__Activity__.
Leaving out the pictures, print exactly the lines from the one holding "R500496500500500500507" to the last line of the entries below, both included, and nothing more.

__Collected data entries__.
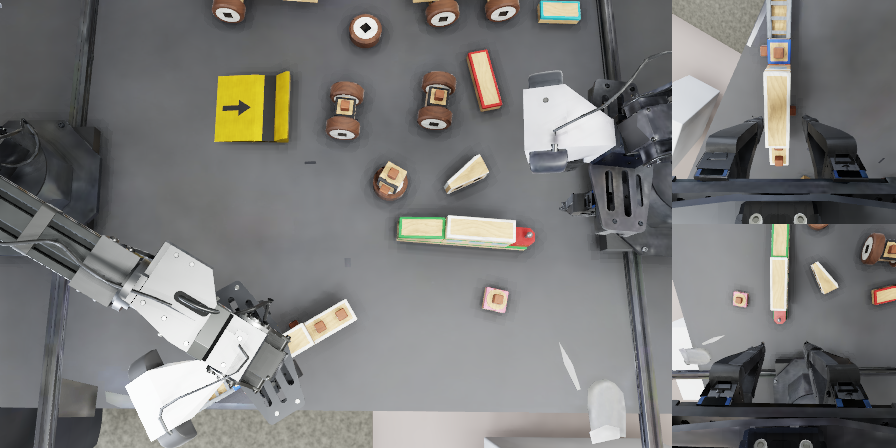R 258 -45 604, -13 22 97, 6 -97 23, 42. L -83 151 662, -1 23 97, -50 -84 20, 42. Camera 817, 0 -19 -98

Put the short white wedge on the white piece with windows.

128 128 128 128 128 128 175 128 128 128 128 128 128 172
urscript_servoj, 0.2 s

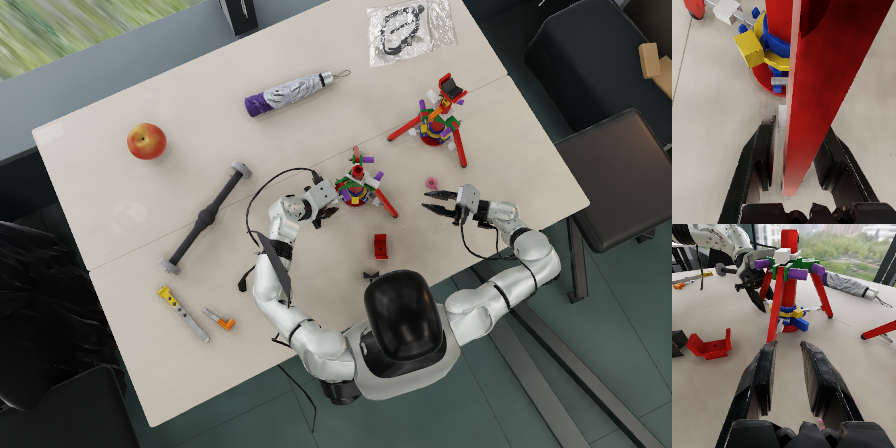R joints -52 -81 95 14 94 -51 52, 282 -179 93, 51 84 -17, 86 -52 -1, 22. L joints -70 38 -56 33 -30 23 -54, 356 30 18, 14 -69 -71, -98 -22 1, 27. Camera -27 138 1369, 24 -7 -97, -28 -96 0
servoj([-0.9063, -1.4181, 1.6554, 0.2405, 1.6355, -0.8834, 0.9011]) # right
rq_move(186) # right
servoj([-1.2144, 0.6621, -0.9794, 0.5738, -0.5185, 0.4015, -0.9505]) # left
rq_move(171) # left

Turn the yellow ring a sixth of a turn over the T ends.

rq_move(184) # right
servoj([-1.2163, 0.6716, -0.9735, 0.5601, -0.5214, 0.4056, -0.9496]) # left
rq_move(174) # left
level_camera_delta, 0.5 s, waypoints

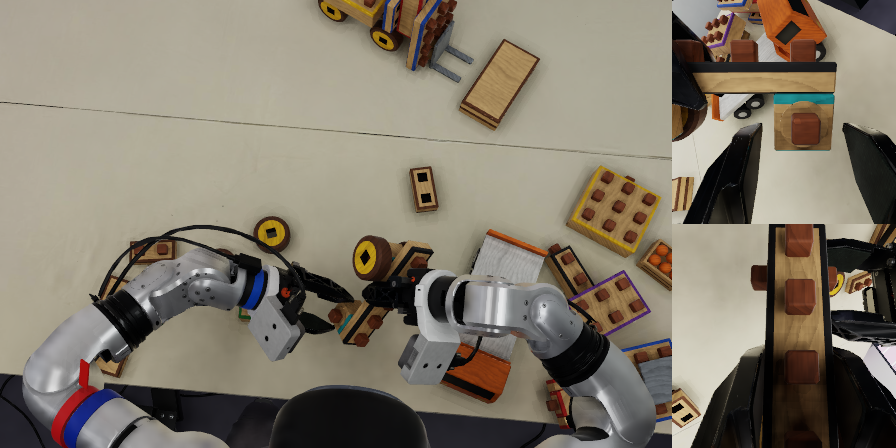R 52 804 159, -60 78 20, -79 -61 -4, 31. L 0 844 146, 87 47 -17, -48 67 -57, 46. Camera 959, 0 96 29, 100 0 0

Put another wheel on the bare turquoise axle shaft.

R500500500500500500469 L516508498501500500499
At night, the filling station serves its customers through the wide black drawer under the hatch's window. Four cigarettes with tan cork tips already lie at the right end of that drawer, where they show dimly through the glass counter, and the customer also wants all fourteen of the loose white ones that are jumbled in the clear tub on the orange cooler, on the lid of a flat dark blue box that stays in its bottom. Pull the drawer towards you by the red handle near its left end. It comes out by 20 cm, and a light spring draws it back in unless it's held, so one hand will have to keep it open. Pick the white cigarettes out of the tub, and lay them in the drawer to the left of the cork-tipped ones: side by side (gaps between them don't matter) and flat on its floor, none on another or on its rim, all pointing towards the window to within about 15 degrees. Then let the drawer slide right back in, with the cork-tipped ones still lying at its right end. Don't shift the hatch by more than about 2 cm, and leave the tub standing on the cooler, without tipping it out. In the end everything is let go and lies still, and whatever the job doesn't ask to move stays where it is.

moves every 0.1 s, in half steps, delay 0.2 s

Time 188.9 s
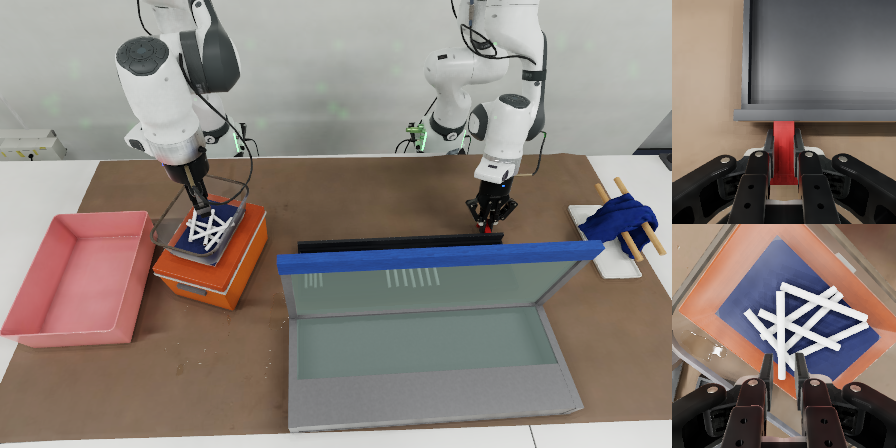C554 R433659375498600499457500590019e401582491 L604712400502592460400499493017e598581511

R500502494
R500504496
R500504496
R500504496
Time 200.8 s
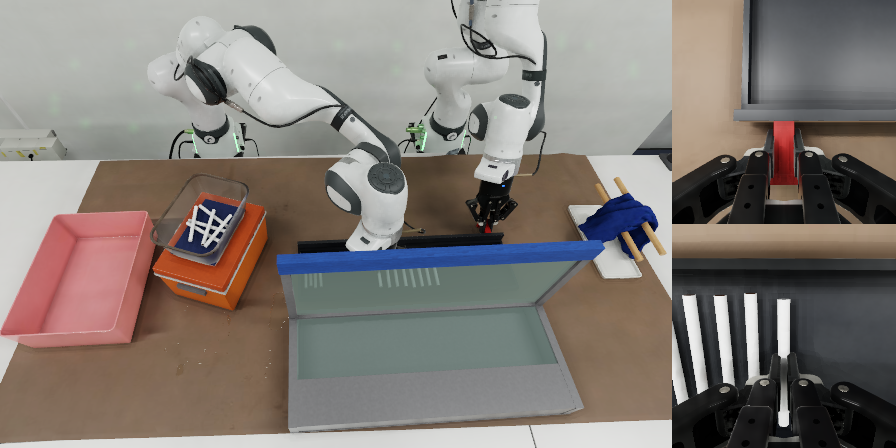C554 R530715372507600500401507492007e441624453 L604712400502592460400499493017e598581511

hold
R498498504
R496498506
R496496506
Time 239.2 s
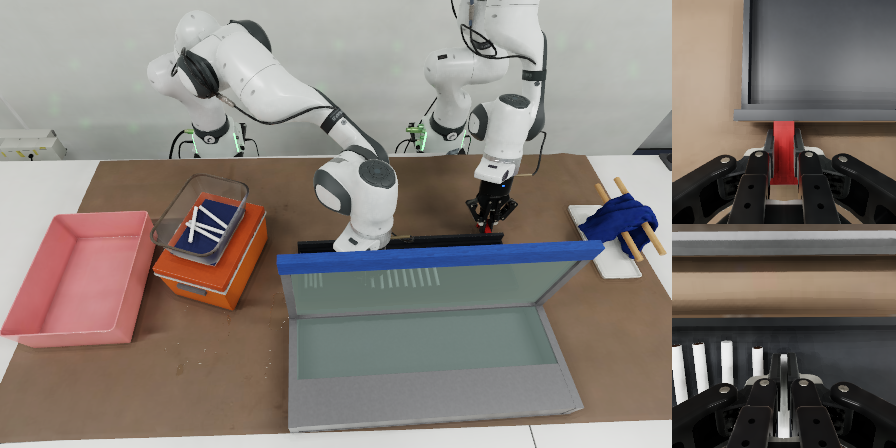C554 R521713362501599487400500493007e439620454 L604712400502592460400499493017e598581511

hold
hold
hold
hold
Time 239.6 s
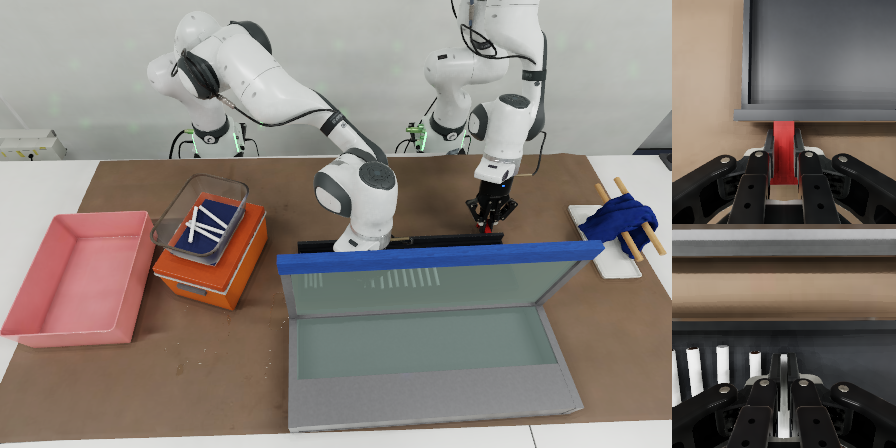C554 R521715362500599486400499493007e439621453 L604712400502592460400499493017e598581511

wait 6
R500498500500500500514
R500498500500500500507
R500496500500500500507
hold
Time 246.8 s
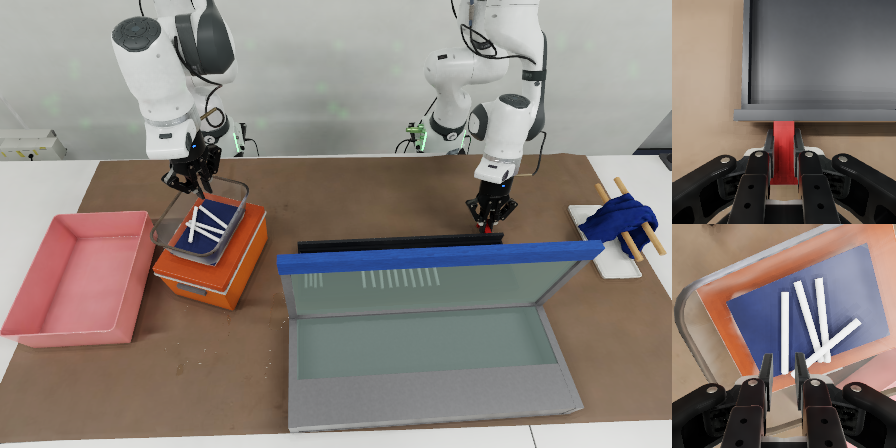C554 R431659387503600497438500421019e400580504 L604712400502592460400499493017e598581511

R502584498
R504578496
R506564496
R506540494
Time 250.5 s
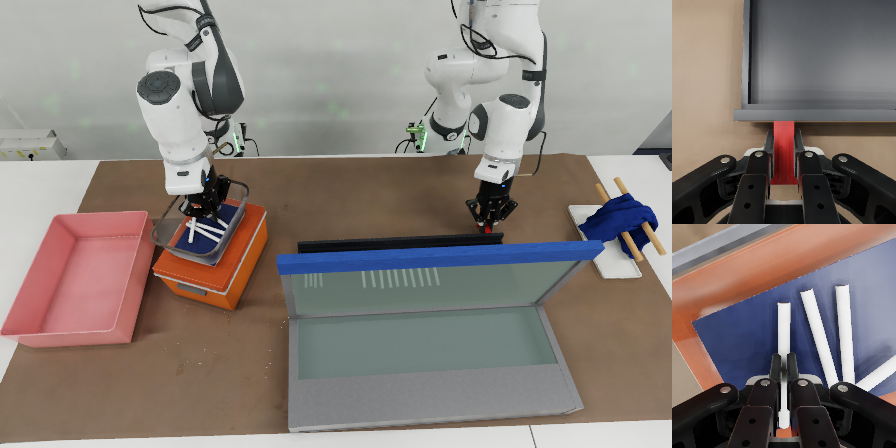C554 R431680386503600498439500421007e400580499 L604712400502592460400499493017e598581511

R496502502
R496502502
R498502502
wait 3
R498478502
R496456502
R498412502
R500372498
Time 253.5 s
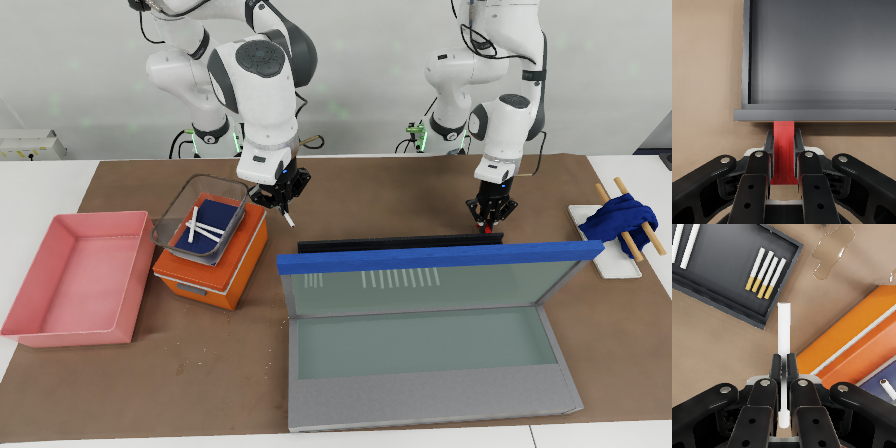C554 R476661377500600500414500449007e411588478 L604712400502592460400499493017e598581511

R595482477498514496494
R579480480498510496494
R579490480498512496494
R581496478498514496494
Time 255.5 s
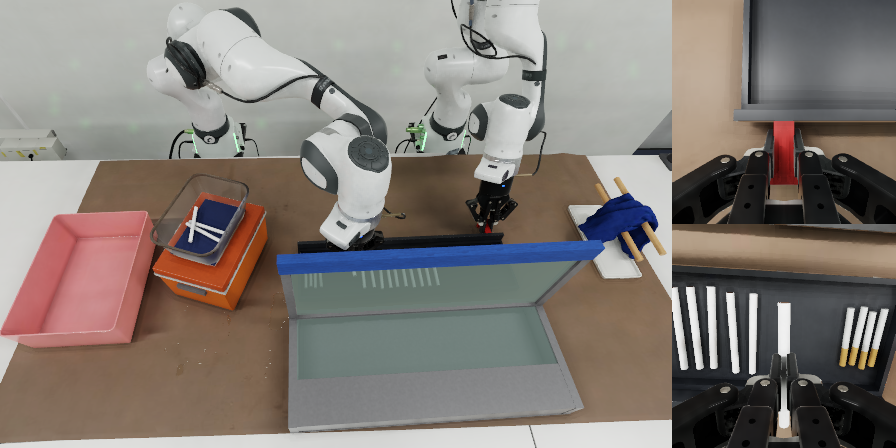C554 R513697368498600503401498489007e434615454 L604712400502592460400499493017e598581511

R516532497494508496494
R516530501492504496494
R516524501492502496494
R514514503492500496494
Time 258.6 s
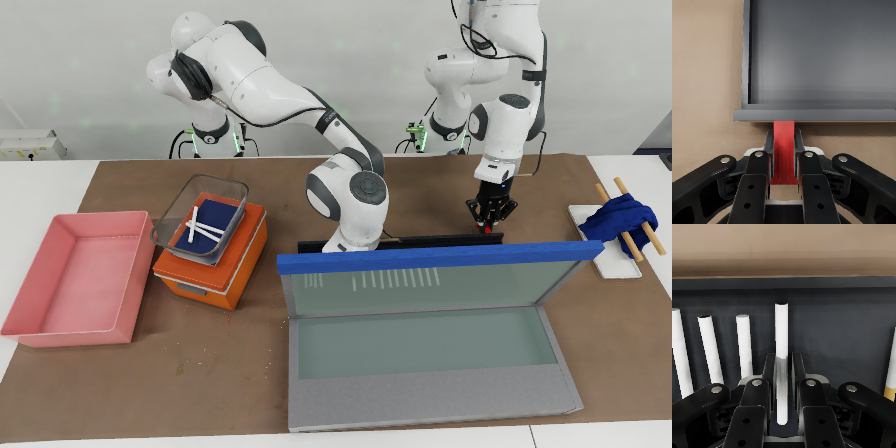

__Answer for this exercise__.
R500496500500500500507
hold
Time 246.8 s
C554 R431659387503600497438500421019e400580504 L604712400502592460400499493017e598581511

R502584498
R504578496
R506564496
R506540494
Time 250.5 s
C554 R431680386503600498439500421007e400580499 L604712400502592460400499493017e598581511

R496502502
R496502502
R498502502
wait 3
R498478502
R496456502
R498412502
R500372498
Time 253.5 s
C554 R476661377500600500414500449007e411588478 L604712400502592460400499493017e598581511

R595482477498514496494
R579480480498510496494
R579490480498512496494
R581496478498514496494
Time 255.5 s
C554 R513697368498600503401498489007e434615454 L604712400502592460400499493017e598581511

R516532497494508496494
R516530501492504496494
R516524501492502496494
R514514503492500496494
Time 258.6 s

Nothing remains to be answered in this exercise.